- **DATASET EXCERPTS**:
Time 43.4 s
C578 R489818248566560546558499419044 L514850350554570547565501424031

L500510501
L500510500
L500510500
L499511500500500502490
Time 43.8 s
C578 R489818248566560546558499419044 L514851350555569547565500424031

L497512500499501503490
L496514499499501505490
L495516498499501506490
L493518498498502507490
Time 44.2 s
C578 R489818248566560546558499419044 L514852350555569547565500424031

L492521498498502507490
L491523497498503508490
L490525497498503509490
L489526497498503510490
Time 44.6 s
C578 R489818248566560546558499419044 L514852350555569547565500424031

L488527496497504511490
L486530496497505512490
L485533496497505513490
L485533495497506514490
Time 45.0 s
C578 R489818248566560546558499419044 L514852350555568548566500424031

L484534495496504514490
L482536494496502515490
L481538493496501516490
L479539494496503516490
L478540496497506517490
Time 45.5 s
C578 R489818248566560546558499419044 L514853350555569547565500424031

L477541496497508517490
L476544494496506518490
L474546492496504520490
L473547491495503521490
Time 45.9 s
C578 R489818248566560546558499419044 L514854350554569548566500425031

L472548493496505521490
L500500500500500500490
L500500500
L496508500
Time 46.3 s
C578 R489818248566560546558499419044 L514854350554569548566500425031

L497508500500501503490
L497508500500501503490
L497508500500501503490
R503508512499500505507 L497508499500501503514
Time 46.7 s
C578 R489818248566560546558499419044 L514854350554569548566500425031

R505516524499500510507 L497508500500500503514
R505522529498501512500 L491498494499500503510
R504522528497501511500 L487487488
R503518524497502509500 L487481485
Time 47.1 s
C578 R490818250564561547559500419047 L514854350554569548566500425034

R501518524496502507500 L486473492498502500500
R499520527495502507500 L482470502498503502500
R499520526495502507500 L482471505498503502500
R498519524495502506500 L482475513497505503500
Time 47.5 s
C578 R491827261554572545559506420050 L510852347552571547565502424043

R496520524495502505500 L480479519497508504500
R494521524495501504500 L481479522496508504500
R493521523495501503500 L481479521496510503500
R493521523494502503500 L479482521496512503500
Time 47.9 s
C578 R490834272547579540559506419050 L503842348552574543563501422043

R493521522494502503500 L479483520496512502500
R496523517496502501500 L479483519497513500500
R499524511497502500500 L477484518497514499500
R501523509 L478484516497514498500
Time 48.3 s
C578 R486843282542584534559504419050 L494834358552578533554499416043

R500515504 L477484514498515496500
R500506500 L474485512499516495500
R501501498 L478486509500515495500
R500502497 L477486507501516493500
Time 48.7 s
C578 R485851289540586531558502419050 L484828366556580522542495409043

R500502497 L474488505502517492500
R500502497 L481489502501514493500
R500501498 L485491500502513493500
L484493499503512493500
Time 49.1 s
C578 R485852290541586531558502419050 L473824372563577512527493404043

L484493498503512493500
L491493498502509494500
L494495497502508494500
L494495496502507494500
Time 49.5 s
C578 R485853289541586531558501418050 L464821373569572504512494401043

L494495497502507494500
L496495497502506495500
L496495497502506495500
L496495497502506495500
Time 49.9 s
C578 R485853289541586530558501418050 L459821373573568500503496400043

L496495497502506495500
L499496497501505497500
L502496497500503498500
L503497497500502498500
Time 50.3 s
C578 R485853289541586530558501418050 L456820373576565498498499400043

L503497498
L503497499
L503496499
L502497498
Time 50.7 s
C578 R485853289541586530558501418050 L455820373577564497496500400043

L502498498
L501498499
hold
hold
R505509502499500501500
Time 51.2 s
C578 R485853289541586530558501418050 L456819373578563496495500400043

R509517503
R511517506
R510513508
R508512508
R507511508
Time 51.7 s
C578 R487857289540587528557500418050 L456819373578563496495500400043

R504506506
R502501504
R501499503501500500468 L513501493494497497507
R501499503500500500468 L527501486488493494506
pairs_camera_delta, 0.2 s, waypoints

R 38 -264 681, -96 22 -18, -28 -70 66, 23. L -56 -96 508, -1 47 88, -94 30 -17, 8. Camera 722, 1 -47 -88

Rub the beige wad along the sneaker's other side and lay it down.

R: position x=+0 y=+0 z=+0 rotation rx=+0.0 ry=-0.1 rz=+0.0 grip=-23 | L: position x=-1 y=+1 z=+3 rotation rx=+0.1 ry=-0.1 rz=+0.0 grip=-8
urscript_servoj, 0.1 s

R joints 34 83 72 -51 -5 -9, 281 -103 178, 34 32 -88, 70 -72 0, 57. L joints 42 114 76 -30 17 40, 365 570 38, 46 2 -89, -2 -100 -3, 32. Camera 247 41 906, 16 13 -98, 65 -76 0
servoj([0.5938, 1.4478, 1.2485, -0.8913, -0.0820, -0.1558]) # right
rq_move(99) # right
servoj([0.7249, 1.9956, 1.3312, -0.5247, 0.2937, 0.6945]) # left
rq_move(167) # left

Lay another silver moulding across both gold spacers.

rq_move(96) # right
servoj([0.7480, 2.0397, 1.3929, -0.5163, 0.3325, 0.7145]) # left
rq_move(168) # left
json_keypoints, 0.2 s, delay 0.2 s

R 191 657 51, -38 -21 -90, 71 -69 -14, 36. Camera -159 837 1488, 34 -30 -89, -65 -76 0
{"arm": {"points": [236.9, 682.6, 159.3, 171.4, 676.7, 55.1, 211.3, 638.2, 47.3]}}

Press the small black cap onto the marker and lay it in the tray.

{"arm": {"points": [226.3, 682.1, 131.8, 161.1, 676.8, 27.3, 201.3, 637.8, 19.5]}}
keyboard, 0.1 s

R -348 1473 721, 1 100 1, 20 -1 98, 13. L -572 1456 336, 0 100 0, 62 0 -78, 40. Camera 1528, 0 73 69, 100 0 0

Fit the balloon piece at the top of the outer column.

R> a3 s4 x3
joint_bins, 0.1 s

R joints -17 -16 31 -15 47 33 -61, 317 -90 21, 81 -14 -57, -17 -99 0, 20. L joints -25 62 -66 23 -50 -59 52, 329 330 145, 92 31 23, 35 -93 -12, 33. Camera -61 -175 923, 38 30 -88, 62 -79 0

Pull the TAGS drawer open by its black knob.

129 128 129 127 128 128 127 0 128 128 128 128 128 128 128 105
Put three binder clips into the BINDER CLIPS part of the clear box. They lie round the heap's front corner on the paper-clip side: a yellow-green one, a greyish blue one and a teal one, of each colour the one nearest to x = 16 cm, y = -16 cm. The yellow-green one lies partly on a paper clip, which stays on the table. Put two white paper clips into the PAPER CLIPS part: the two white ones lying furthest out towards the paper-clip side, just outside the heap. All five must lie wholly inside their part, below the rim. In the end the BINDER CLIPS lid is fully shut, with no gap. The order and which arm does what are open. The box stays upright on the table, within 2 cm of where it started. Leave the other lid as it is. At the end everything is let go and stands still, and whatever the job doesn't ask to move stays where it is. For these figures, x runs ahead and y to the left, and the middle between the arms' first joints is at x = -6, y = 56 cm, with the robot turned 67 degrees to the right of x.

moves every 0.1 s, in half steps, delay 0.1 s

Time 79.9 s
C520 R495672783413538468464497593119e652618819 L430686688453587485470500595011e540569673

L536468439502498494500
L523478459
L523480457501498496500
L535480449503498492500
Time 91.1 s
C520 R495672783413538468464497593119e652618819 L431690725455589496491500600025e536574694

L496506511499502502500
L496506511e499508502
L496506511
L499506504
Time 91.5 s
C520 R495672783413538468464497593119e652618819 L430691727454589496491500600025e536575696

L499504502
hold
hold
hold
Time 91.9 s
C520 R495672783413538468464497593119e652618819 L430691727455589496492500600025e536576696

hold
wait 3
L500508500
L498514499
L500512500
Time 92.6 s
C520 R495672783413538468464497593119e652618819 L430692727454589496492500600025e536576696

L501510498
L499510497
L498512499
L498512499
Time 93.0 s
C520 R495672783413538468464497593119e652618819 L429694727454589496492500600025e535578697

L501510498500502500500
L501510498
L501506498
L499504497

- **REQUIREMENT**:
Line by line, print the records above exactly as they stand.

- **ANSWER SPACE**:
Time 43.4 s
C578 R489818248566560546558499419044 L514850350554570547565501424031

L500510501
L500510500
L500510500
L499511500500500502490
Time 43.8 s
C578 R489818248566560546558499419044 L514851350555569547565500424031

L497512500499501503490
L496514499499501505490
L495516498499501506490
L493518498498502507490
Time 44.2 s
C578 R489818248566560546558499419044 L514852350555569547565500424031

L492521498498502507490
L491523497498503508490
L490525497498503509490
L489526497498503510490
Time 44.6 s
C578 R489818248566560546558499419044 L514852350555569547565500424031

L488527496497504511490
L486530496497505512490
L485533496497505513490
L485533495497506514490
Time 45.0 s
C578 R489818248566560546558499419044 L514852350555568548566500424031

L484534495496504514490
L482536494496502515490
L481538493496501516490
L479539494496503516490
L478540496497506517490
Time 45.5 s
C578 R489818248566560546558499419044 L514853350555569547565500424031

L477541496497508517490
L476544494496506518490
L474546492496504520490
L473547491495503521490
Time 45.9 s
C578 R489818248566560546558499419044 L514854350554569548566500425031

L472548493496505521490
L500500500500500500490
L500500500
L496508500
Time 46.3 s
C578 R489818248566560546558499419044 L514854350554569548566500425031

L497508500500501503490
L497508500500501503490
L497508500500501503490
R503508512499500505507 L497508499500501503514
Time 46.7 s
C578 R489818248566560546558499419044 L514854350554569548566500425031

R505516524499500510507 L497508500500500503514
R505522529498501512500 L491498494499500503510
R504522528497501511500 L487487488
R503518524497502509500 L487481485
Time 47.1 s
C578 R490818250564561547559500419047 L514854350554569548566500425034

R501518524496502507500 L486473492498502500500
R499520527495502507500 L482470502498503502500
R499520526495502507500 L482471505498503502500
R498519524495502506500 L482475513497505503500
Time 47.5 s
C578 R491827261554572545559506420050 L510852347552571547565502424043

R496520524495502505500 L480479519497508504500
R494521524495501504500 L481479522496508504500
R493521523495501503500 L481479521496510503500
R493521523494502503500 L479482521496512503500
Time 47.9 s
C578 R490834272547579540559506419050 L503842348552574543563501422043

R493521522494502503500 L479483520496512502500
R496523517496502501500 L479483519497513500500
R499524511497502500500 L477484518497514499500
R501523509 L478484516497514498500
Time 48.3 s
C578 R486843282542584534559504419050 L494834358552578533554499416043

R500515504 L477484514498515496500
R500506500 L474485512499516495500
R501501498 L478486509500515495500
R500502497 L477486507501516493500
Time 48.7 s
C578 R485851289540586531558502419050 L484828366556580522542495409043

R500502497 L474488505502517492500
R500502497 L481489502501514493500
R500501498 L485491500502513493500
L484493499503512493500
Time 49.1 s
C578 R485852290541586531558502419050 L473824372563577512527493404043

L484493498503512493500
L491493498502509494500
L494495497502508494500
L494495496502507494500
Time 49.5 s
C578 R485853289541586531558501418050 L464821373569572504512494401043

L494495497502507494500
L496495497502506495500
L496495497502506495500
L496495497502506495500
Time 49.9 s
C578 R485853289541586530558501418050 L459821373573568500503496400043

L496495497502506495500
L499496497501505497500
L502496497500503498500
L503497497500502498500
Time 50.3 s
C578 R485853289541586530558501418050 L456820373576565498498499400043

L503497498
L503497499
L503496499
L502497498
Time 50.7 s
C578 R485853289541586530558501418050 L455820373577564497496500400043

L502498498
L501498499
hold
hold
R505509502499500501500
Time 51.2 s
C578 R485853289541586530558501418050 L456819373578563496495500400043

R509517503
R511517506
R510513508
R508512508
R507511508
Time 51.7 s
C578 R487857289540587528557500418050 L456819373578563496495500400043

R504506506
R502501504
R501499503501500500468 L513501493494497497507
R501499503500500500468 L527501486488493494506
pairs_camera_delta, 0.2 s, waypoints

R 38 -264 681, -96 22 -18, -28 -70 66, 23. L -56 -96 508, -1 47 88, -94 30 -17, 8. Camera 722, 1 -47 -88

Rub the beige wad along the sneaker's other side and lay it down.

R: position x=+0 y=+0 z=+0 rotation rx=+0.0 ry=-0.1 rz=+0.0 grip=-23 | L: position x=-1 y=+1 z=+3 rotation rx=+0.1 ry=-0.1 rz=+0.0 grip=-8
urscript_servoj, 0.1 s

R joints 34 83 72 -51 -5 -9, 281 -103 178, 34 32 -88, 70 -72 0, 57. L joints 42 114 76 -30 17 40, 365 570 38, 46 2 -89, -2 -100 -3, 32. Camera 247 41 906, 16 13 -98, 65 -76 0
servoj([0.5938, 1.4478, 1.2485, -0.8913, -0.0820, -0.1558]) # right
rq_move(99) # right
servoj([0.7249, 1.9956, 1.3312, -0.5247, 0.2937, 0.6945]) # left
rq_move(167) # left

Lay another silver moulding across both gold spacers.

rq_move(96) # right
servoj([0.7480, 2.0397, 1.3929, -0.5163, 0.3325, 0.7145]) # left
rq_move(168) # left
json_keypoints, 0.2 s, delay 0.2 s

R 191 657 51, -38 -21 -90, 71 -69 -14, 36. Camera -159 837 1488, 34 -30 -89, -65 -76 0
{"arm": {"points": [236.9, 682.6, 159.3, 171.4, 676.7, 55.1, 211.3, 638.2, 47.3]}}

Press the small black cap onto the marker and lay it in the tray.

{"arm": {"points": [226.3, 682.1, 131.8, 161.1, 676.8, 27.3, 201.3, 637.8, 19.5]}}
keyboard, 0.1 s

R -348 1473 721, 1 100 1, 20 -1 98, 13. L -572 1456 336, 0 100 0, 62 0 -78, 40. Camera 1528, 0 73 69, 100 0 0

Fit the balloon piece at the top of the outer column.

R> a3 s4 x3
joint_bins, 0.1 s

R joints -17 -16 31 -15 47 33 -61, 317 -90 21, 81 -14 -57, -17 -99 0, 20. L joints -25 62 -66 23 -50 -59 52, 329 330 145, 92 31 23, 35 -93 -12, 33. Camera -61 -175 923, 38 30 -88, 62 -79 0

Pull the TAGS drawer open by its black knob.

129 128 129 127 128 128 127 0 128 128 128 128 128 128 128 105
Put three binder clips into the BINDER CLIPS part of the clear box. They lie round the heap's front corner on the paper-clip side: a yellow-green one, a greyish blue one and a teal one, of each colour the one nearest to x = 16 cm, y = -16 cm. The yellow-green one lies partly on a paper clip, which stays on the table. Put two white paper clips into the PAPER CLIPS part: the two white ones lying furthest out towards the paper-clip side, just outside the heap. All five must lie wholly inside their part, below the rim. In the end the BINDER CLIPS lid is fully shut, with no gap. The order and which arm does what are open. The box stays upright on the table, within 2 cm of where it started. Leave the other lid as it is. At the end everything is let go and stands still, and whatever the job doesn't ask to move stays where it is. For these figures, x runs ahead and y to the left, and the middle between the arms' first joints is at x = -6, y = 56 cm, with the robot turned 67 degrees to the right of x.

moves every 0.1 s, in half steps, delay 0.1 s

Time 79.9 s
C520 R495672783413538468464497593119e652618819 L430686688453587485470500595011e540569673

L536468439502498494500
L523478459
L523480457501498496500
L535480449503498492500
Time 91.1 s
C520 R495672783413538468464497593119e652618819 L431690725455589496491500600025e536574694

L496506511499502502500
L496506511e499508502
L496506511
L499506504
Time 91.5 s
C520 R495672783413538468464497593119e652618819 L430691727454589496491500600025e536575696

L499504502
hold
hold
hold
Time 91.9 s
C520 R495672783413538468464497593119e652618819 L430691727455589496492500600025e536576696

hold
wait 3
L500508500
L498514499
L500512500
Time 92.6 s
C520 R495672783413538468464497593119e652618819 L430692727454589496492500600025e536576696

L501510498
L499510497
L498512499
L498512499
Time 93.0 s
C520 R495672783413538468464497593119e652618819 L429694727454589496492500600025e535578697

L501510498500502500500
L501510498
L501506498
L499504497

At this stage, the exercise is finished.